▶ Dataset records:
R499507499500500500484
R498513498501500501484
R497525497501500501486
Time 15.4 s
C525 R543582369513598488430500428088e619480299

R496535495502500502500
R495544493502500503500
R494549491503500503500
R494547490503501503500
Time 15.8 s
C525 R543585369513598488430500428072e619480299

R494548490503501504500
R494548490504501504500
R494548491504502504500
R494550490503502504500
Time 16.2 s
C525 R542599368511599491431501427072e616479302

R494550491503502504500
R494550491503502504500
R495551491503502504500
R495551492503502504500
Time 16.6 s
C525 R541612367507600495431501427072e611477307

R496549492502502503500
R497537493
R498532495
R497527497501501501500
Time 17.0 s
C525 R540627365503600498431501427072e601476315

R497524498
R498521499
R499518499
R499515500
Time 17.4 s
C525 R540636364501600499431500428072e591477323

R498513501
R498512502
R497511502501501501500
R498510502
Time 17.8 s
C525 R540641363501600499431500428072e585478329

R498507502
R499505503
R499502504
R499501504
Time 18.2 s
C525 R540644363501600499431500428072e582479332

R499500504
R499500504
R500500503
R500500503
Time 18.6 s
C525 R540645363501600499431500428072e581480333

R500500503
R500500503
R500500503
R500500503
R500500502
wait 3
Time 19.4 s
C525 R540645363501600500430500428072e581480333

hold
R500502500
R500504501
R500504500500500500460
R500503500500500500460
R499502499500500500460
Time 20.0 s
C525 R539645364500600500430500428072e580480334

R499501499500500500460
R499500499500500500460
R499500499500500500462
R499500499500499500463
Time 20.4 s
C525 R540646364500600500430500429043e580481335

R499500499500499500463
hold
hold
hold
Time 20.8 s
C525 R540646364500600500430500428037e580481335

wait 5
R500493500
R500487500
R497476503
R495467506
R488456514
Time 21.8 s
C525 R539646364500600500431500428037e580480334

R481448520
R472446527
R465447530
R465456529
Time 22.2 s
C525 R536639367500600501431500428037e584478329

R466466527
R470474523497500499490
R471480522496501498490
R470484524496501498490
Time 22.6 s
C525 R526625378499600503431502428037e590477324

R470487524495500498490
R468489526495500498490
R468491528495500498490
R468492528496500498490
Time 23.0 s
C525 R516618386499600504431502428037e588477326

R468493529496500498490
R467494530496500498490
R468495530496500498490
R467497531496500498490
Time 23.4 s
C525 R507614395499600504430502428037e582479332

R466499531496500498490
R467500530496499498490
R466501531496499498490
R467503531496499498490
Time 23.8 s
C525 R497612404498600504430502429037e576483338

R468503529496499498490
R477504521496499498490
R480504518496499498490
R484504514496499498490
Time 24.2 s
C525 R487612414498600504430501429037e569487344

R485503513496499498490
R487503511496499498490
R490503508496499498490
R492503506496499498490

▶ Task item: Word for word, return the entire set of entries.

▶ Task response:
R499507499500500500484
R498513498501500501484
R497525497501500501486
Time 15.4 s
C525 R543582369513598488430500428088e619480299

R496535495502500502500
R495544493502500503500
R494549491503500503500
R494547490503501503500
Time 15.8 s
C525 R543585369513598488430500428072e619480299

R494548490503501504500
R494548490504501504500
R494548491504502504500
R494550490503502504500
Time 16.2 s
C525 R542599368511599491431501427072e616479302

R494550491503502504500
R494550491503502504500
R495551491503502504500
R495551492503502504500
Time 16.6 s
C525 R541612367507600495431501427072e611477307

R496549492502502503500
R497537493
R498532495
R497527497501501501500
Time 17.0 s
C525 R540627365503600498431501427072e601476315

R497524498
R498521499
R499518499
R499515500
Time 17.4 s
C525 R540636364501600499431500428072e591477323

R498513501
R498512502
R497511502501501501500
R498510502
Time 17.8 s
C525 R540641363501600499431500428072e585478329

R498507502
R499505503
R499502504
R499501504
Time 18.2 s
C525 R540644363501600499431500428072e582479332

R499500504
R499500504
R500500503
R500500503
Time 18.6 s
C525 R540645363501600499431500428072e581480333

R500500503
R500500503
R500500503
R500500503
R500500502
wait 3
Time 19.4 s
C525 R540645363501600500430500428072e581480333

hold
R500502500
R500504501
R500504500500500500460
R500503500500500500460
R499502499500500500460
Time 20.0 s
C525 R539645364500600500430500428072e580480334

R499501499500500500460
R499500499500500500460
R499500499500500500462
R499500499500499500463
Time 20.4 s
C525 R540646364500600500430500429043e580481335

R499500499500499500463
hold
hold
hold
Time 20.8 s
C525 R540646364500600500430500428037e580481335

wait 5
R500493500
R500487500
R497476503
R495467506
R488456514
Time 21.8 s
C525 R539646364500600500431500428037e580480334

R481448520
R472446527
R465447530
R465456529
Time 22.2 s
C525 R536639367500600501431500428037e584478329

R466466527
R470474523497500499490
R471480522496501498490
R470484524496501498490
Time 22.6 s
C525 R526625378499600503431502428037e590477324

R470487524495500498490
R468489526495500498490
R468491528495500498490
R468492528496500498490
Time 23.0 s
C525 R516618386499600504431502428037e588477326

R468493529496500498490
R467494530496500498490
R468495530496500498490
R467497531496500498490
Time 23.4 s
C525 R507614395499600504430502428037e582479332

R466499531496500498490
R467500530496499498490
R466501531496499498490
R467503531496499498490
Time 23.8 s
C525 R497612404498600504430502429037e576483338

R468503529496499498490
R477504521496499498490
R480504518496499498490
R484504514496499498490
Time 24.2 s
C525 R487612414498600504430501429037e569487344

R485503513496499498490
R487503511496499498490
R490503508496499498490
R492503506496499498490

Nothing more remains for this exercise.